Limited myself to 7 reps on each round of the tabata front squats today. Usually I get 8 or 9 reps on the first couple of rounds and then drop off to about 6 reps per round.
Training
20 mins easy bike
Tabata front squats with 20kg + 16kg KBs
Tired today so nothing crazy. 7’s across on the tabata front squats again but instead of switching hands each round I held onto the kettlebells in every other rest period and switched hands every other round.
Log Press
35kg x 5
40kg x 5
45kg x 5
35kg x 8, 8, 8
Bradford press
30kg x 5, 5, 5
Incline KB Bench
20kg + 16kg x 10, 10, 10, 10
350 Method:
Empty axle curl x 22, 15, 11 (47)
Plate laterals @ 5kg x 21, 20, 20 (61)
Band pushdown x 20, 30, 20 (70)
Seated behind the neck axle press
25kg x 8, 8, 8, 8
Later:
Tabata front squats with 20kg + 16kg KBs
Good lifting session, I supersetted the FSL sets with the bradford press which I really liked. I enjoyed the bradford press and the behind the neck pressing which I’ve never done before.

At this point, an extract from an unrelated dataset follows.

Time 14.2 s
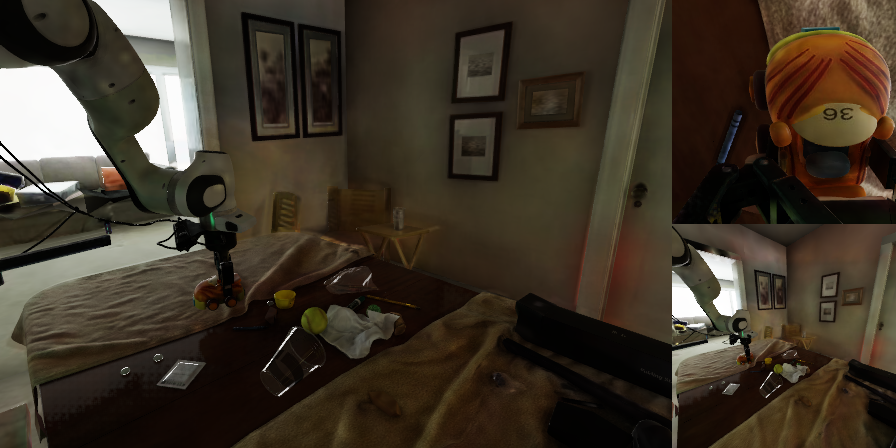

I lifted in the morning and came back later to do the tabata front squats and today is the first day I’ve really not felt like doing them. Felt really tired and run down all afternoon so they were a bit half hearted today. Plan is to eat some extra food and get some extra sleep and hopefully feel better tomorrow.
2 rounds:
Alt KB gorilla row @ 20kg + 24kg x 10
Seated band row x 15
BPA x 25
Tabata front squats with 20kg + 16kg KBs
Did my back accessory work but missed the deadlifts as my Mrs was using the trap bar. I’ll get them in tomorrow morning instead. Not done good mornings for a long time but they felt good, chins also feeling much better so going to start pushing the reps on those.
Training
5x5 ab wheel
Tabata front squats with 20kg + 24kg KBs
Bench
50kg x 5
58kg x 5
65kg x 5, 5, 5, 5, 5
100 BPA between pressing sets
Close grip Bench
60kg x 6, 6, 6
Ring dip x 5, 5, 5, 5, 5
Band chest fly x 15, 15
The lower calories are catching up with me now, been feeling very tired and short on patience the last couple of days. The last three days of tabata front squats have also been tough. Definitely looking leaner though so not all doom and gloom!